Ética, responsabilidade e juízo em Hannah Arendt – ASSY (ARF)

ASSY, Bethânia. Ética, responsabilidade e juízo em Hannah Arendt. São Paulo: Perspectiva; São Paulo: Instituto Norberto Bobbio, 2015. Resenha de: DIAS, Lucas Barreto. Argumentos – Revista de Filosofia,, Fortaleza, n.14, jul./dez. 2015.

A interpretação de um pensamento talvez seja uma daquelas atividades da qual nunca se pode dizer ter chegado a um término. Mas a que fim se propõe o pensar? Se visado como possível de pôr fim a algo, não há qualquer fim, sua finalidade não se esgota, mas é sempre tema para um novo pensamento. Dizer que pensar é um constante repensar significa dizer que não há um ponto de chegada que o pensamento possa pretender alcançar. O que então, alcança o pensamento?

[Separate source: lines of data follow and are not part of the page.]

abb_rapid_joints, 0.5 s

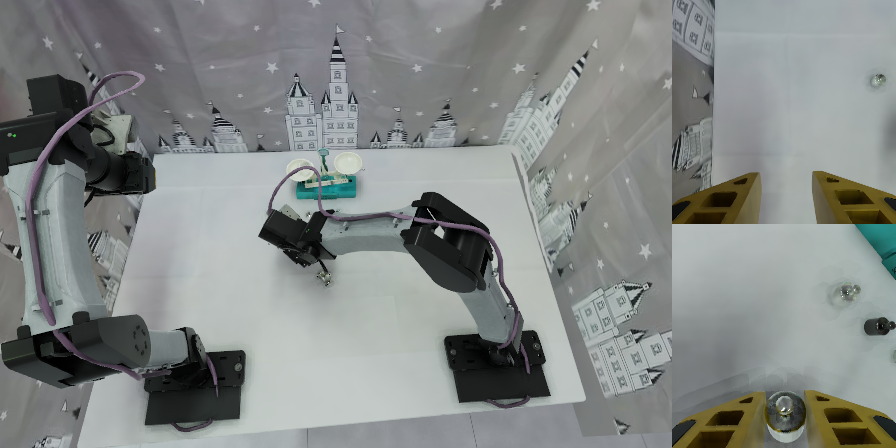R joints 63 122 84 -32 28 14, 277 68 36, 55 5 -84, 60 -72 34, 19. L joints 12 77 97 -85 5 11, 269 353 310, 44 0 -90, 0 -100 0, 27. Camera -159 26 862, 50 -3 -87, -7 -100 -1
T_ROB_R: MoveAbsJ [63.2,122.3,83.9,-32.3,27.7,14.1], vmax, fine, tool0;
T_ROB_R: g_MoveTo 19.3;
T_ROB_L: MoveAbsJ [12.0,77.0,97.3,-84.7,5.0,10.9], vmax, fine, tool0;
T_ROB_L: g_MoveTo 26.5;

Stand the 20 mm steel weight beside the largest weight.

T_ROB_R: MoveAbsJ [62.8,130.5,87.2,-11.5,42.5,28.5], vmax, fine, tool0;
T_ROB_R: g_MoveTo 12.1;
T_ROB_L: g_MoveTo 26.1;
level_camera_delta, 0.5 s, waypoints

Do que ele é capaz? Estas reflexões, próprias daquele tipo de vida que se acostumou chamar de contemplativa, podem soar dissonantes quando se tornam tema central de uma autora como Hannah Arendt, conhecida sobretudo por seus textos políticos. Talvez por isso seja pouco vista a utilização de sua última e inacabada obra – A vida do espírito – como bibliografia central para se interpretar o seu pensamento.

Ao se lançar a tal empreendimento sobretudo em razão das controvérsias geradas por Eichmann em Jerusalém, algo pode ser retido: a banalidade do mal (“conceito” que desponta na obra sobre o burocrata nazista) impulsiona Arendt a tentar compreender melhor o que ela chama de “plena capacidade de pensar” [thoughtfulness] em contraposição à “incapacidade de pensar” [thoughtlessness].

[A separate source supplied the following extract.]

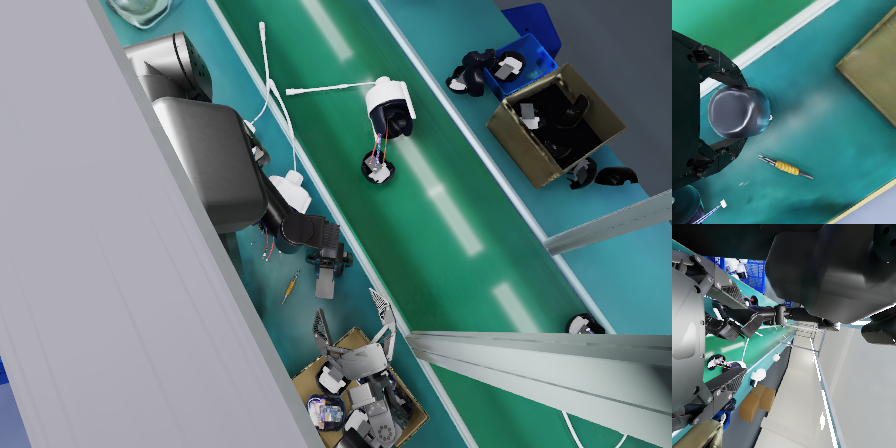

Porém uma das questões que surgem daí diz respeito a saber o que o pensar pode fazer para evitar o mal, não mais interpretado como radical, mas como fruto de uma banalidade. Antes mesmo, contudo, poder-se-ia ponderar: tem o pensar qualquer relação com os conceitos duais bem/mal? Pode o pensar nos guiar na vida prática? Há que se dizer que o debate sobre tal tema é por vezes evitado entre estudiosos de Arendt, isso porque frequentemente ou se cai em uma interpretação que beira a metafísica platonista em que o pensar guia o homem para o Bem, ou se nega qualquer possibilidade de o pensamento ter qualquer coisa a acrescentar- -nos acerca dos assuntos humanos. Falar sobre ética em Hannah Arendt, por conta disso, é provavelmente uma empreitada das mais escorregadias. O texto de Bethânia Assy, porém, traz algo que faltava à bibliografia brasileira sobre Hannah Arendt: uma interpretação que tem como foco central as questões éticas de seu pensamento presentes, sobretudo, nos escritos tardios de Arendt, sejam seus escritos decorrentes de seminários que ministrou e artigos acabados, sejam obras inacabadas, como no caso de A vida do espírito.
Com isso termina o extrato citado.